Throughput (tok/s)	22172	29371	31611	35643
Time to First Token (ms)	714	1478	1032	671
Inter-token Latency (ms)	84	54	53	52

Nvidia H200 141GB

	gemma...	Llama...	Mistral...	Qwen...
Throughput (tok/s)	25008	32188	34569	36991
Time to First Token (ms)	933	995	817	596
Inter-token Latency (ms)	69	51	50	51

Benchmark results - larger models

Results with Qwen3-Coder-30B-A3B-Instruct (11 combinations) on server with 8 x H100 GPUs

	GPUs=1 tp=1	GPUs=2 tp=2	GPUs=4 tp=4	GPUs=8 tp=8
Throughput (tok/s)	17349	26266	25804	29226
Time to First Token (ms)	3815	803	631	775
Inter-token Latency (ms)	83	68	71	60

	GPUs=2 dp=1	GPUs=2 dp=2	GPUs=4 dp=4	GPUs=8 dp=8
Throughput (tok/s)	17419	25890	32364	ERR
Time to First Token (ms)	3838	1110	954	ERR
Inter-token Latency (ms)	82	65	51	ERR

	GPUs=4 tp=2 dp=2	GPUs=8 tp=4 dp=2	GPUs=8 tp=2 dp=4
Throughput (tok/s)	29468	37681	35429
Time to First Token (ms)	1126	974	1055
Inter-token Latency (ms)	55	42	44

NOTE: vLLM server failed to start with tp=1 and dp=8. RuntimeError: CUDA out of memory occurred. I tried to decrease --max-model-len to 8192 but that did not help.
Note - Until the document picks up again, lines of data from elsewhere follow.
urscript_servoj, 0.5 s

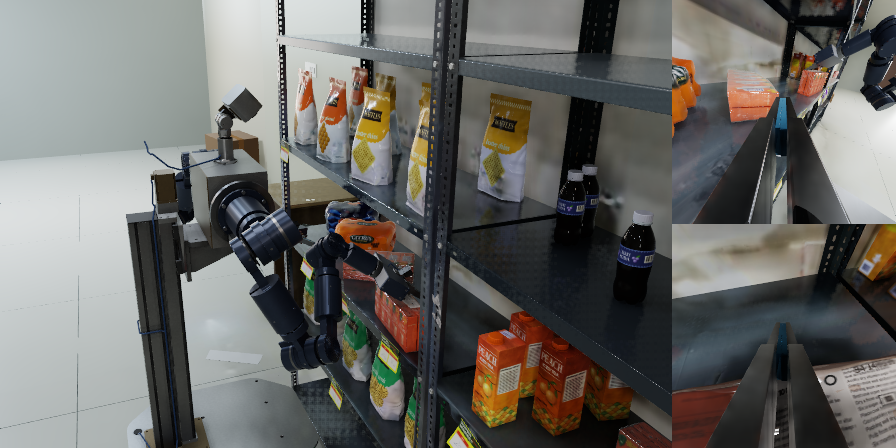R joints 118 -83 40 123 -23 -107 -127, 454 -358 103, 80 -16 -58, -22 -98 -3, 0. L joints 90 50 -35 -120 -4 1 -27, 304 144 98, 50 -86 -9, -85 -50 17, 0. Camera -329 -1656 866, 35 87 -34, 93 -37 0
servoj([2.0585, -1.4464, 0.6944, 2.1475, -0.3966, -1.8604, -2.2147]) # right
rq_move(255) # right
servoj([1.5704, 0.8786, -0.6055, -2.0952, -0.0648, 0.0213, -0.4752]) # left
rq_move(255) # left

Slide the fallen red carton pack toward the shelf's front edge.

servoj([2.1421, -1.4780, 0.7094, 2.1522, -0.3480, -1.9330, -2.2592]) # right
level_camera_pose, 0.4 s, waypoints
Results with Qwen3-Coder-30B-A3B-Instruct (11 combinations) on server with 8 x H200 GPUs

	GPUs=1 tp=1	GPUs=2 tp=2	GPUs=4 tp=4	GPUs=8 tp=8
Throughput (tok/s)	29218	29318	28316	29916
Time to First Token (ms)	655	539	471	467
Inter-token Latency (ms)	62	63	65	61

	GPUs=2 dp=1	GPUs=2 dp=2	GPUs=4 dp=4	GPUs=8 dp=8
Throughput (tok/s)	28945	26541	34865	27411
Time to First Token (ms)	614	664	640	692
Inter-token Latency (ms)	63	69	51	66

	GPUs=4 tp=2 dp=2	GPUs=8 tp=4 dp=2	GPUs=8 tp=2 dp=4
Throughput (tok/s)	34635	32665	38830
Time to First Token (ms)	474	459	581
Inter-token Latency (ms)	52	56	45

Results with openai/gpt-oss-120b (4 combinations) on server with 8 x H100 GPUs

	GPUs=2 tp=1	GPUs=2 tp=2	GPUs=4 tp=4	GPUs=8 tp=8
Throughput (tok/s)	10356	19513	24574	29917
Time to First Token (ms)	13923	555	1134	1187
Inter-token Latency (ms)	74	106	76	60

NOTE: openai/gpt-oss-120b does not support data parallelism in vLLM (yet?)

Conclusion:

Nvidia H200 is the fastest in my benchmarks. However, Qwen3-Coder-30B does not scale performance significantly on multiple H200.
In both cases, with Qwen3-Coder-30B-A3B-Instruct and gpt-oss-120b, it makes sense to start vLLM with tensor parallel 2. Less VRAM is used per GPU. More VRAM is used for Key-Value cache (KV cache).
Run benchmarks for every LLM on different GPUs. They perform differently.